José Medeiros de Araújo, da Zaja, em Cerro Corá (RN), relatou situação semelhante: após um pedido piloto, a Shein reduziu volumes e baixou o preço de uma saia de R$ 50 para R$ 38. O empresário desistiu de ampliar a linha de produção que criaria 50 vagas.
Dificuldades logísticas e regulatórias
Fontes do setor apontam obstáculos típicos do mercado brasileiro, como a localização interiorana de parte das fábricas, infraestrutura de transporte limitada e legislação trabalhista rígida, incluindo controle de jornada e carga tributária elevada.

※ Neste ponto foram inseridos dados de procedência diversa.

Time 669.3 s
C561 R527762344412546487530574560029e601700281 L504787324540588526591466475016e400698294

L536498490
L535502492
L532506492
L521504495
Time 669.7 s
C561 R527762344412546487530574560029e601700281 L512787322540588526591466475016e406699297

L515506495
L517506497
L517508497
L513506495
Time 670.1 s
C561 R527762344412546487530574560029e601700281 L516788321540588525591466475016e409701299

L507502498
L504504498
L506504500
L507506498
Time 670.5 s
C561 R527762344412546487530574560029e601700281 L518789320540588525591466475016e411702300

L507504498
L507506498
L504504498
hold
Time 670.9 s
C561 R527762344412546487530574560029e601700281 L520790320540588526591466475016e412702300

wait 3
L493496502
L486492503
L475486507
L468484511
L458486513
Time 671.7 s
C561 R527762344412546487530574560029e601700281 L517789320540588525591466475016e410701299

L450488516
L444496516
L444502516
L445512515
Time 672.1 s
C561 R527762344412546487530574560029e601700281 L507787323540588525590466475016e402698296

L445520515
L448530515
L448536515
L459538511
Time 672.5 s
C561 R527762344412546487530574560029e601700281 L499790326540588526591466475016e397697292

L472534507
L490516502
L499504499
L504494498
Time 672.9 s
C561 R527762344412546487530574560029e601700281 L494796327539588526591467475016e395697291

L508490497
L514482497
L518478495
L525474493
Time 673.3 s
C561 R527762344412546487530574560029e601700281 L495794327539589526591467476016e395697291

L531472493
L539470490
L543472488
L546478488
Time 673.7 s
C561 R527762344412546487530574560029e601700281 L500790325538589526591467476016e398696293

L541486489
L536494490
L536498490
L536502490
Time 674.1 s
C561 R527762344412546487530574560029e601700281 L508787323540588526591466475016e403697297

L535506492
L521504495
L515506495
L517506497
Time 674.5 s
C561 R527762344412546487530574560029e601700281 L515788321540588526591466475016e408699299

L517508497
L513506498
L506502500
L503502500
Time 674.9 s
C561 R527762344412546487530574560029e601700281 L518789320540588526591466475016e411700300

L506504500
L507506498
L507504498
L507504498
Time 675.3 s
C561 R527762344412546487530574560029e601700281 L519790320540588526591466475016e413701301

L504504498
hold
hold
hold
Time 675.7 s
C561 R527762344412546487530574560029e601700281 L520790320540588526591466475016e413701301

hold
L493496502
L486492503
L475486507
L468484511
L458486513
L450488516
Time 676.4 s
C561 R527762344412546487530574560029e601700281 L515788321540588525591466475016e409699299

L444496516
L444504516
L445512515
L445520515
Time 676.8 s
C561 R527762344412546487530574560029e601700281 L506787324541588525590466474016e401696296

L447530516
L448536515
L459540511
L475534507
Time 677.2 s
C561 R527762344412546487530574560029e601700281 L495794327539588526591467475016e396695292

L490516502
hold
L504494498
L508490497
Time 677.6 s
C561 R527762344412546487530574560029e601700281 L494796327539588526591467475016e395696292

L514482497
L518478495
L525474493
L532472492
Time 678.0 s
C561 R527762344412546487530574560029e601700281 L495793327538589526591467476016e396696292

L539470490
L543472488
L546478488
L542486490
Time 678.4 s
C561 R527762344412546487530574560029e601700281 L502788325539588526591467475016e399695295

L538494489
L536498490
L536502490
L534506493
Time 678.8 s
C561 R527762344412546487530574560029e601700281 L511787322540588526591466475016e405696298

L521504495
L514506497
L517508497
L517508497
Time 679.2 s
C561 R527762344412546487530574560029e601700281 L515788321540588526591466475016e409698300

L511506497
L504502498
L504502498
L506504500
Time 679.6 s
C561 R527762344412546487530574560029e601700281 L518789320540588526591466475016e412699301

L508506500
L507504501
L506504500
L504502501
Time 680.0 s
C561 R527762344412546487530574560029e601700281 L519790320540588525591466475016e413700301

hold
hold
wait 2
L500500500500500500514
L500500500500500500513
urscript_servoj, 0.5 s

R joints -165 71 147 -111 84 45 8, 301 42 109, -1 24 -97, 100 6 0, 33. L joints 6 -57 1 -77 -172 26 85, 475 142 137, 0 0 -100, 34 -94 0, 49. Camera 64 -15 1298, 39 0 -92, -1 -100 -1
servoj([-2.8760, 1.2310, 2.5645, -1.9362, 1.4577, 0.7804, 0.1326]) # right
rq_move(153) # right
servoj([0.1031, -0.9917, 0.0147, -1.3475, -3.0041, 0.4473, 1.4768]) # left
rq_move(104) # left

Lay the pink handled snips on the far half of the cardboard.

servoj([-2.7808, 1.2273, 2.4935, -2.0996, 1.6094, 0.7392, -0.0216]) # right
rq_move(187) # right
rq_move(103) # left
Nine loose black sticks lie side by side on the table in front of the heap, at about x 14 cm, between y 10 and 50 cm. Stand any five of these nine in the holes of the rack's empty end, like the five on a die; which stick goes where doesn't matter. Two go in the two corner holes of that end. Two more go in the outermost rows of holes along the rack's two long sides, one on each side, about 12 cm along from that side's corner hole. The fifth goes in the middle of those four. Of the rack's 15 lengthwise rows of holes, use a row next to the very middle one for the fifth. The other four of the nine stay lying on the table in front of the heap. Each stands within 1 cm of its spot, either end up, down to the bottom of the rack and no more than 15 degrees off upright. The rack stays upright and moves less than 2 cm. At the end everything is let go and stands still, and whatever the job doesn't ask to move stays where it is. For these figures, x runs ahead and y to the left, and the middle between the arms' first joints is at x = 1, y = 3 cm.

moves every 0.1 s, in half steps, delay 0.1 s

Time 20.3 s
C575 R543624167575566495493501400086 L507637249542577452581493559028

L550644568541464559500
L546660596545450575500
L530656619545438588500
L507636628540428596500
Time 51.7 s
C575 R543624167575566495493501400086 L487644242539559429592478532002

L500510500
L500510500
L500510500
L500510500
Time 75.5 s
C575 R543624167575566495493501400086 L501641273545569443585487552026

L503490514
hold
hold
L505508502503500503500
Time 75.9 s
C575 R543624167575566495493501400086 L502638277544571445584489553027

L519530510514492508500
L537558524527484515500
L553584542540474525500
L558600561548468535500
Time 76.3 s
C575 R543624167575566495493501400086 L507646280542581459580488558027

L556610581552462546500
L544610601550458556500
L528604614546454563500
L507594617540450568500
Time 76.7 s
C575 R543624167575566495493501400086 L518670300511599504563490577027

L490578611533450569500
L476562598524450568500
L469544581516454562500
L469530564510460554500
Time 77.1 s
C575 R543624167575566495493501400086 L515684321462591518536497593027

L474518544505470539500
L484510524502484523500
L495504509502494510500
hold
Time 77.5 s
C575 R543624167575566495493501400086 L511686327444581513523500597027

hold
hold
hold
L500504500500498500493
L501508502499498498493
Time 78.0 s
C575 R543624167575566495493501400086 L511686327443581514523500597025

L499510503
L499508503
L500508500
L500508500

Fernando Pimentel, diretor-superintendente da Associação Brasileira da Indústria Têxtil e de Confecção (Abit), avaliou que “trabalhar no Brasil é diferente de trabalhar na China”, onde a Shein opera cerca de 7 mil fábricas com uma cadeia de suprimentos altamente integrada.
Em nota, a empresa admitiu que “a produção no Brasil exigiu tempo para amadurecer” e que as diferenças de infraestrutura tornaram o processo “mais lento e desafiador”. A Shein disse adotar agora uma abordagem “mais seletiva” com fornecedores considerados mais capacitados, mas não informou o número atual de parceiros.
Único fornecedor ativo
Apuração da Reuters identificou apenas a GB Manufacturing, no Espírito Santo, ainda produzindo para a varejista. O proprietário, Marco Britto, destacou que a Shein paga em 30 dias, ante até 90 dias de outros clientes, e considera o relacionamento “menos burocrático”.
Imagem: Justin Chin via valor.globo.com
Taxa das Blusinhas
Em 2024, o governo brasileiro instituiu alíquota de 20% sobre compras on-line de até US$ 50 — antes isentas — para conter o avanço de importações de peças de baixo valor. A medida, apelidada de “Taxa das Blusinhas”, aumentou a urgência da Shein em produzir localmente, mas não foi suficiente para destravar as negociações.
Brasil segue mercado-chave
Apesar dos impasses, o país continua estratégico: estimativas da Coresight Research apontam que o Brasil respondeu por US$ 3,5 bilhões das vendas globais de US$ 48,6 bilhões da Shein em 2025, ficando atrás apenas dos Estados Unidos.
A companhia também afirma apoiar mais de 45 mil empreendedores brasileiros por meio de seu marketplace, modelo que, segundo o gerente-geral no Brasil, Felipe Feistler, demanda menos adaptação do que a produção industrial.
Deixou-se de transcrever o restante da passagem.